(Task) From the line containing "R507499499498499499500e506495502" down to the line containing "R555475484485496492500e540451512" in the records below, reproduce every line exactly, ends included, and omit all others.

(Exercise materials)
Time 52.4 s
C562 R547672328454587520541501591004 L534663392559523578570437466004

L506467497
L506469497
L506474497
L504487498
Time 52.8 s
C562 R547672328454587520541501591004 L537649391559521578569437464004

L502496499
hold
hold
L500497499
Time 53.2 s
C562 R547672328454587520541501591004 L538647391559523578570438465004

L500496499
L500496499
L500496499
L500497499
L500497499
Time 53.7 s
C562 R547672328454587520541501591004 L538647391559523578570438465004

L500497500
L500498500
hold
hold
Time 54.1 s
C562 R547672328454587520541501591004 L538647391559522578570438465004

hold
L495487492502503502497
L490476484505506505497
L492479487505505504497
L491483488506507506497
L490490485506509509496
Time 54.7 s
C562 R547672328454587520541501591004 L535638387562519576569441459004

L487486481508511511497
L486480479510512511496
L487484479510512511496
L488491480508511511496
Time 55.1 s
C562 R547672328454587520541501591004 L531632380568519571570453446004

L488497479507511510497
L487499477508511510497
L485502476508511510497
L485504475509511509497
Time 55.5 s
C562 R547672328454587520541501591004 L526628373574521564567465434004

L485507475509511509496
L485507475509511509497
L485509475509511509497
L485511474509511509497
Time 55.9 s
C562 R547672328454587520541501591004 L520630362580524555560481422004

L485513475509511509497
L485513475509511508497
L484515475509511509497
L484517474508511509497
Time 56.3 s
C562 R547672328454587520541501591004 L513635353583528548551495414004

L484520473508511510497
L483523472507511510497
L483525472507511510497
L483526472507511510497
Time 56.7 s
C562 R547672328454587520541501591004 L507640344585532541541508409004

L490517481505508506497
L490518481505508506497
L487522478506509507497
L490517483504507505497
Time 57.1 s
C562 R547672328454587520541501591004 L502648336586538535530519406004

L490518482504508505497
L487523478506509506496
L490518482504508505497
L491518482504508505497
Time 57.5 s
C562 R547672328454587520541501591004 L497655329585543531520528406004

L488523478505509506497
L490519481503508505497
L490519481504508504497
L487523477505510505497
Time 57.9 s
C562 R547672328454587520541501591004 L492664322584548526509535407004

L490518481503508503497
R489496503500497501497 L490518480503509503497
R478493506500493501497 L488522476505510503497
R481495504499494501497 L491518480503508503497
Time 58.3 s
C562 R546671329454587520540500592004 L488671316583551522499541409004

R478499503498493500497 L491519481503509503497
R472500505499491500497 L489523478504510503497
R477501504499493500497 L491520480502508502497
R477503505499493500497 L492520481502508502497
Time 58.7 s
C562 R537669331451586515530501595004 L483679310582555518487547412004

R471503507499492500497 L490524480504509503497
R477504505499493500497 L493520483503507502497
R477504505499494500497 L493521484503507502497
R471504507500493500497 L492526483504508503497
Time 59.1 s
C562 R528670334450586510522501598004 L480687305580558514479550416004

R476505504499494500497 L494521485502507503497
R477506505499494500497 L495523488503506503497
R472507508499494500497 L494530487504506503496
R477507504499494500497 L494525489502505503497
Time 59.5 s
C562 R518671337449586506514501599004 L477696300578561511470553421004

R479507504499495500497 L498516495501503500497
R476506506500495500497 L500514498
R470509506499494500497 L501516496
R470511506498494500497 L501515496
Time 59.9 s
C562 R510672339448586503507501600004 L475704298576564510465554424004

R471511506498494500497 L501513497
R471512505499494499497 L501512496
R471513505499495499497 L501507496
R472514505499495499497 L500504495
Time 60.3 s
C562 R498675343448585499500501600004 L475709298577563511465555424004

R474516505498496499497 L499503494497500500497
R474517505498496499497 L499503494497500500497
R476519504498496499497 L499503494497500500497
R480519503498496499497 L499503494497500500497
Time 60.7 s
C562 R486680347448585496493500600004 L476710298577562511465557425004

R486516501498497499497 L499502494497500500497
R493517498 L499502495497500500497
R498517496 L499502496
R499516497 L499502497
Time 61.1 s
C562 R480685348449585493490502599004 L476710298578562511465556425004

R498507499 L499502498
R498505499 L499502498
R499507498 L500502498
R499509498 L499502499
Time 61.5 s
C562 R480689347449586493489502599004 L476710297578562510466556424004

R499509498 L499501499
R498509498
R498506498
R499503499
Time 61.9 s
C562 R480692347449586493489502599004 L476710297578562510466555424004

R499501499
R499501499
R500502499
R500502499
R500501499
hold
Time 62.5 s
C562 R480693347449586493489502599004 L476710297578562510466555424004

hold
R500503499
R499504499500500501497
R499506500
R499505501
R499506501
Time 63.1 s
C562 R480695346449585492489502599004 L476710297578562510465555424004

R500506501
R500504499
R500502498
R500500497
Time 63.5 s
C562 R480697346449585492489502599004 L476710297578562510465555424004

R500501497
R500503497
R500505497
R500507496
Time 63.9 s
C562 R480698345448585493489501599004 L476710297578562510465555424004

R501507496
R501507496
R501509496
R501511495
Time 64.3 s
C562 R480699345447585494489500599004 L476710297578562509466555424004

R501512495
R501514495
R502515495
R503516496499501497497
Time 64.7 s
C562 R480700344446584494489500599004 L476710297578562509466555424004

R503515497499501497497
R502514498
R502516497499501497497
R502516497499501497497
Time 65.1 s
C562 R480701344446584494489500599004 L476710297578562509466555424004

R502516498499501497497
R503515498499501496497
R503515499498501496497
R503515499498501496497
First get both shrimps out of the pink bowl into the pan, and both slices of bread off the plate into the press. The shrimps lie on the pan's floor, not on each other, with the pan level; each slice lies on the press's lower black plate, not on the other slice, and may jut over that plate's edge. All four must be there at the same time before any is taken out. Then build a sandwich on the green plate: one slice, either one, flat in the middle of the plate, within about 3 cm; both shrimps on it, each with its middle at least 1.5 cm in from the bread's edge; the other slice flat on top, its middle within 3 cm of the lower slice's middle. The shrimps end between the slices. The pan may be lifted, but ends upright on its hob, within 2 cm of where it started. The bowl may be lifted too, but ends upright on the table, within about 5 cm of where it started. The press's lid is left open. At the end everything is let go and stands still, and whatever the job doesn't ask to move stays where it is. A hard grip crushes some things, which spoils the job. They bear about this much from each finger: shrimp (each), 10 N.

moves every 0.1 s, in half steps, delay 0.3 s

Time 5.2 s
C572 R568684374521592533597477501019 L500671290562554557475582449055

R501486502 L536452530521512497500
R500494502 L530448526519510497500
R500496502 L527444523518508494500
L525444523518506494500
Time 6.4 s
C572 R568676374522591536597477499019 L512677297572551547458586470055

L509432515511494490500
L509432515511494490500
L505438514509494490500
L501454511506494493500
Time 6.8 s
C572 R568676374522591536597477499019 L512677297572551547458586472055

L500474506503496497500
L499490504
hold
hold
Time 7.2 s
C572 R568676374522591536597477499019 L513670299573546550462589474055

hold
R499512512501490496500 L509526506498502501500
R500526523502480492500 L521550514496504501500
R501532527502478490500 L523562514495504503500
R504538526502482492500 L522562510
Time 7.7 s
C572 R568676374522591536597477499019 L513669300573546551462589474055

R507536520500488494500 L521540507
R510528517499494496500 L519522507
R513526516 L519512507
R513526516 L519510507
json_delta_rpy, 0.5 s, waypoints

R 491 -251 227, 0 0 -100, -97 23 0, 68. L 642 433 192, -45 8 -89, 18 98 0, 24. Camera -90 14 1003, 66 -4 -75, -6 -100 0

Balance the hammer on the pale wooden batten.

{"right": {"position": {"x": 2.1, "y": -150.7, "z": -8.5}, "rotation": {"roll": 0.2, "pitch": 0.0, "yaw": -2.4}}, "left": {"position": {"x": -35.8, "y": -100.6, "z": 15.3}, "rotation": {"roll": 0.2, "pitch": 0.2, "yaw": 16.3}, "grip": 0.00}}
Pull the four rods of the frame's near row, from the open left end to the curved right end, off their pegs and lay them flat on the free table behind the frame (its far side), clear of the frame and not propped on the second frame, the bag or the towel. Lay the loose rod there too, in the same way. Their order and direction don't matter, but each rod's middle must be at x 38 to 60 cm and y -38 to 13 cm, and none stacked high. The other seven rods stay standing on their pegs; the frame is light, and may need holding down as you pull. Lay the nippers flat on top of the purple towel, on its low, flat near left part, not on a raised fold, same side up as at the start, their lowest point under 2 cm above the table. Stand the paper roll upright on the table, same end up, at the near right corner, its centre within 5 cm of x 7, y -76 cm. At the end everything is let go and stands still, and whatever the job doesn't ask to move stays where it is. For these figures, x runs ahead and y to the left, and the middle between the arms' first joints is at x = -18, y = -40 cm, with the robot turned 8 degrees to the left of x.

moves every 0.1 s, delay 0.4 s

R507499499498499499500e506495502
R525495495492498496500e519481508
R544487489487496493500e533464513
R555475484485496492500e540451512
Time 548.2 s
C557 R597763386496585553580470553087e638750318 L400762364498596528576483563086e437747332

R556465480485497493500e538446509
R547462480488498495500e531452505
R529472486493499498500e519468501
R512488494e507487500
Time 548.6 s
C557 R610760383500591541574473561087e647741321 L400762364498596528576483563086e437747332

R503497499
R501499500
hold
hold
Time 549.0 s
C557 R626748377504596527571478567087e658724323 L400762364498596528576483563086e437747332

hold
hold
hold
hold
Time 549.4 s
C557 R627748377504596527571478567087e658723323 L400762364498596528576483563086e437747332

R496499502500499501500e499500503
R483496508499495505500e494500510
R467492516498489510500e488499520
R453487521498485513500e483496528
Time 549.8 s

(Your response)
R507499499498499499500e506495502
R525495495492498496500e519481508
R544487489487496493500e533464513
R555475484485496492500e540451512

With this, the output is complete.